Being a typical student, this student wants to avoid the college algebra course; they thought about being an engineer but are too frightened of mathematics.  The next choice would be statistics, because everybody seems to think it is the best choice.

In looking in to the course, the student discovers that the statistics course has some nice features.  Most of the material is taught by first looking at data from the world around us, and the description says that the quantitative work is somewhat limited.  The student becomes worried when they look at the content in the text materials used — it’s got words used in a weird way (normal, deviation, inference, significance); it’s like statistics is a foreign language without any visible culture, so the student feels like much of it is arbitrary.

So, the student tries to find out what “Quantitative Reasoning” means.  The course description talks about voting, networks & paths, logic, and ‘proportionality’ (whatever that is).  Like the statistics course, it looks like the material often involves data from the world around us; however, it’s not clear how much quantitative work is actually involved.  The student is not too worried about any particular topic or phrase in the content descriptions; however, the course does not seem to have any pattern to the topics … it looks like an author’s 15 favorite lessons.

The student thinks about the basic question:

Will any of these courses help me in college courses, in my work, or in my life in general?

Basically, this student will reach the conclusion that none of these three courses will be that helpful.  As a mathematician, I would summarize the basic problem this way:

  • The college algebra course and the statistics course focus on a narrow range of mathematics.
  • This quantitative reasoning course does not focus on any particular mathematics.

There is a mythology, a story repeated so often that we believe it, that statistics is a better pathway for most students.  The rationale is something like “our world is dense with data and decision making” or “making decisions in a world of uncertainty”.  I see a basic problem, that remains in spite of what has been written: statistics is an occupational science, with few broad properties or theories.  Statistics is about getting helpful results, and for statisticians, this is great.  How does it help students when we use “n”, “n – 1″, and “n + 4″ for calculations involving sample sizes; the ‘plus 4 rule’ is a typical statistical method for producing the results we want — even when there is no mathematical property to justify the practice.  [In a field like topology, we don't let inconsistent procedures survive.]  I think we also over-estimate the value of statistics in occupations; there are limited uses in  other college courses, and some nice uses for life in general (for those motivated).

The quantitative reasoning (QR) course has a different problem — we don’t have a shared idea of what this course should accomplish.  For some, it’s an update to a liberal arts course (like the example above).  For others, QR means applying proportionality and some statistics to life.  Still other examples exist.

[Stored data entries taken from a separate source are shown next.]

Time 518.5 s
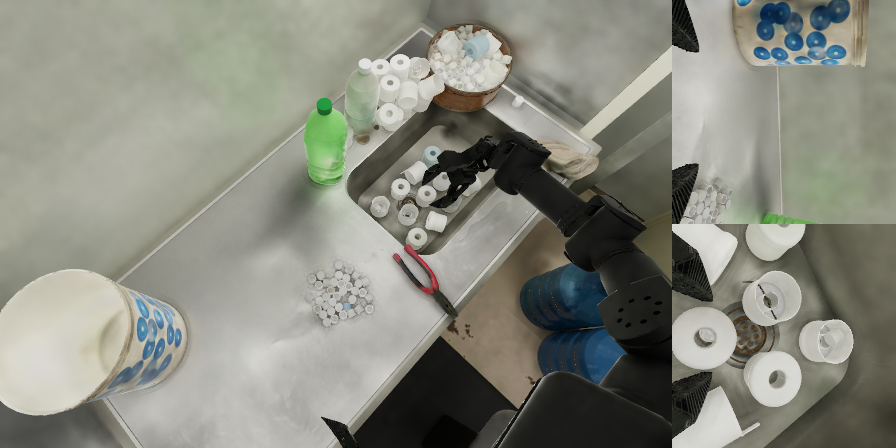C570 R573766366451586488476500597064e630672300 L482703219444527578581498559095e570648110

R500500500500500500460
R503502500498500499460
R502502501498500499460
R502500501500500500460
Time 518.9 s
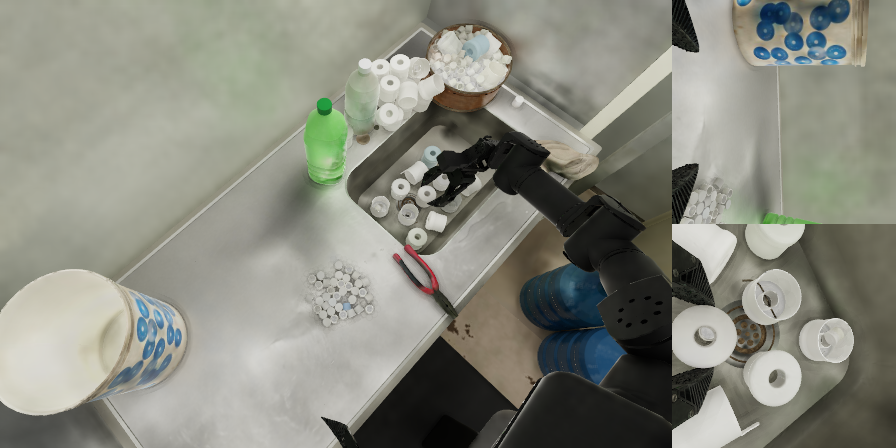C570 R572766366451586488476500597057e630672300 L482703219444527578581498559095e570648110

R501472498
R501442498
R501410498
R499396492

Is that the best we’ve got?  We are giving students options now (a nice thing), but the options are really not that good for the student.  For the student above, they really should take the college algebra course — perhaps they will find that mathematics is not their enemy after all; they might become an engineer, an outcome not likely at all with the other two choices described.

As mathematicians, we need to claim the problem and be part of the solution.  That college algebra course?  Modernize the content and methods so that it actually helps students prepare for further mathematics without becoming a filter that stops students.  That QR course?  We need professional conversations around this course; MAA and AMATYC should jointly develop a curricular model of some kind.  In my view, the QR course is the ideal general education math course; we should include significant mathematics from multiple domains, done in a way that students can discover that they could consider further mathematics.  The statistics course?  Let’s keep a realistic view of the value of this course; it’s not for everybody, and we tend to think of statistics as the option for people who never need anything else.

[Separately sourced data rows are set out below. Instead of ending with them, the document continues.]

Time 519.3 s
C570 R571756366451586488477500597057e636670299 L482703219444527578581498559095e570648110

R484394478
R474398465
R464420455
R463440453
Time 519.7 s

No, THAT is NOT the best we have.  We have some basic curricular work to do; together we can create better ideas, and help our profession as well as millions of students.

Join Dev Math Revival on Facebook:

Outcomes for a Quantitative Reasoning Course

When we look at reports summarizing enrollment trends in college mathematics (like CBMS; see the entry “Quantitative Reasoning” (QR) does not appear — which will likely change, given the increase in the number of colleges offering QR.  As a profession, we have not settled on the general nature of the learning outcomes for a college level QR course.  As a supplement to the entry of Principles for a QR course, I will list our QR outcomes; these are from our Math119 Math – Applications for Living course.

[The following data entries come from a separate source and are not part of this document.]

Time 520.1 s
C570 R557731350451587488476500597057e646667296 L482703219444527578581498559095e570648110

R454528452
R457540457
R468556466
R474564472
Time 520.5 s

So, here is the list of outcomes:

  1. Use mathematical principles, concepts, processes, and rules to investigate, formulate, and solve problems in disciplinary and career contexts.
  2. Work with others in teamed situations using mathematical principles, concepts, processes, and rules to investigate, formulate, and solve problems in disciplinary and career contexts.
  3. Use appropriate tools and equipment, including graphing calculators, in investigating, and solving problems in disciplinary and career contexts.
  4. Use standard references and resources, both print and electronic, from disciplinary and career areas as resources in investigation, formulating, and solving problems in disciplinary and career contexts.
  5. Use measurable attributes of objects and the units, systems, and processes of measurement in disciplinary and career contexts.
  6. Apply appropriate techniques, tools, and formulas to determine measurements in disciplinary and career contexts.
  7. Use and develop formulas for applied situations in disciplinary and career contexts.
  8. Use proportions, ratios, and percents in disciplinary and career contexts.
  9. Analyze characteristics and properties of two- and three-dimensional geometric shapes and develop mathematical arguments about geometric relationships as they apply in disciplinary and career contexts.
  10. Specify locations and describe spatial relationships using coordinate geometry and other representational systems in disciplinary and career contexts.
  11. Apply transformations and use symmetry to analyze situations in disciplinary and career contexts.
  12. Formulate questions in disciplinary and career contexts that can be addressed with data and collect, organize, and display relevant data to answer them.
  13. Select and use appropriate statistical methods to analyze data in disciplinary and career contexts.
  14. Develop and evaluate inferences and predictions that are based on data in disciplinary and career contexts.
  15. Understand and apply basic concepts of probability in disciplinary and career contexts.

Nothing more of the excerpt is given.